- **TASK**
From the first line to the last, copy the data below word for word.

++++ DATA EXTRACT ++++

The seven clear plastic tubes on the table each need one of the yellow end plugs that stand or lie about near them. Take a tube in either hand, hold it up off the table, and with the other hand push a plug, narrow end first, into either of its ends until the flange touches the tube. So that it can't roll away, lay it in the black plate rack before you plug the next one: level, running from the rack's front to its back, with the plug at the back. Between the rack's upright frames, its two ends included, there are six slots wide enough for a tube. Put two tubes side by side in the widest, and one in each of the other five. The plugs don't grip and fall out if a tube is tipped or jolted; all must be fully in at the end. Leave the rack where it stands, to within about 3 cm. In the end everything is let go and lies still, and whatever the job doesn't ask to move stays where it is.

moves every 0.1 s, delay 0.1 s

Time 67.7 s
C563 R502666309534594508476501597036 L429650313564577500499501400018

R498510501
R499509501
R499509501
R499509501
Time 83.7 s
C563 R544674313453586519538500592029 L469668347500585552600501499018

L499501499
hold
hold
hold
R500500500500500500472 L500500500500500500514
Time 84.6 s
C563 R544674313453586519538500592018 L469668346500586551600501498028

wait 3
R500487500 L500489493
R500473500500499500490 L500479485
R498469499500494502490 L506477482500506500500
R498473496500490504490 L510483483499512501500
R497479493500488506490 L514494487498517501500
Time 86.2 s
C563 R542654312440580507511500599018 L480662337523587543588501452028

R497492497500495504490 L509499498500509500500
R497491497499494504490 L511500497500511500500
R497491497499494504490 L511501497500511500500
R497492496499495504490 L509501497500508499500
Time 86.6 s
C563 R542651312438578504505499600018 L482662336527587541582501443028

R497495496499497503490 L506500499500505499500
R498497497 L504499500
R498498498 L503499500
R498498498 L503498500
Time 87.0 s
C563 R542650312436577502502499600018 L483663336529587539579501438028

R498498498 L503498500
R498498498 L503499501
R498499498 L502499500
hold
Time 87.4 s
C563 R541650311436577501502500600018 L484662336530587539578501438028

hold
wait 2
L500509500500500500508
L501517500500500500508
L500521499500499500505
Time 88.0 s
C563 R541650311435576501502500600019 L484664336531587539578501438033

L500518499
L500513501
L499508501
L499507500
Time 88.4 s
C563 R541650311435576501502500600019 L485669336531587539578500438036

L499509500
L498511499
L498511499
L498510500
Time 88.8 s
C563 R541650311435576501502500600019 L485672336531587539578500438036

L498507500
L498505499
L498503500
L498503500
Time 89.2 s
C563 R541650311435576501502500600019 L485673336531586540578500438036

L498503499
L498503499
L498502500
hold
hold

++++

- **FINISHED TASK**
The seven clear plastic tubes on the table each need one of the yellow end plugs that stand or lie about near them. Take a tube in either hand, hold it up off the table, and with the other hand push a plug, narrow end first, into either of its ends until the flange touches the tube. So that it can't roll away, lay it in the black plate rack before you plug the next one: level, running from the rack's front to its back, with the plug at the back. Between the rack's upright frames, its two ends included, there are six slots wide enough for a tube. Put two tubes side by side in the widest, and one in each of the other five. The plugs don't grip and fall out if a tube is tipped or jolted; all must be fully in at the end. Leave the rack where it stands, to within about 3 cm. In the end everything is let go and lies still, and whatever the job doesn't ask to move stays where it is.

moves every 0.1 s, delay 0.1 s

Time 67.7 s
C563 R502666309534594508476501597036 L429650313564577500499501400018

R498510501
R499509501
R499509501
R499509501
Time 83.7 s
C563 R544674313453586519538500592029 L469668347500585552600501499018

L499501499
hold
hold
hold
R500500500500500500472 L500500500500500500514
Time 84.6 s
C563 R544674313453586519538500592018 L469668346500586551600501498028

wait 3
R500487500 L500489493
R500473500500499500490 L500479485
R498469499500494502490 L506477482500506500500
R498473496500490504490 L510483483499512501500
R497479493500488506490 L514494487498517501500
Time 86.2 s
C563 R542654312440580507511500599018 L480662337523587543588501452028

R497492497500495504490 L509499498500509500500
R497491497499494504490 L511500497500511500500
R497491497499494504490 L511501497500511500500
R497492496499495504490 L509501497500508499500
Time 86.6 s
C563 R542651312438578504505499600018 L482662336527587541582501443028

R497495496499497503490 L506500499500505499500
R498497497 L504499500
R498498498 L503499500
R498498498 L503498500
Time 87.0 s
C563 R542650312436577502502499600018 L483663336529587539579501438028

R498498498 L503498500
R498498498 L503499501
R498499498 L502499500
hold
Time 87.4 s
C563 R541650311436577501502500600018 L484662336530587539578501438028

hold
wait 2
L500509500500500500508
L501517500500500500508
L500521499500499500505
Time 88.0 s
C563 R541650311435576501502500600019 L484664336531587539578501438033

L500518499
L500513501
L499508501
L499507500
Time 88.4 s
C563 R541650311435576501502500600019 L485669336531587539578500438036

L499509500
L498511499
L498511499
L498510500
Time 88.8 s
C563 R541650311435576501502500600019 L485672336531587539578500438036

L498507500
L498505499
L498503500
L498503500
Time 89.2 s
C563 R541650311435576501502500600019 L485673336531586540578500438036

L498503499
L498503499
L498502500
hold
hold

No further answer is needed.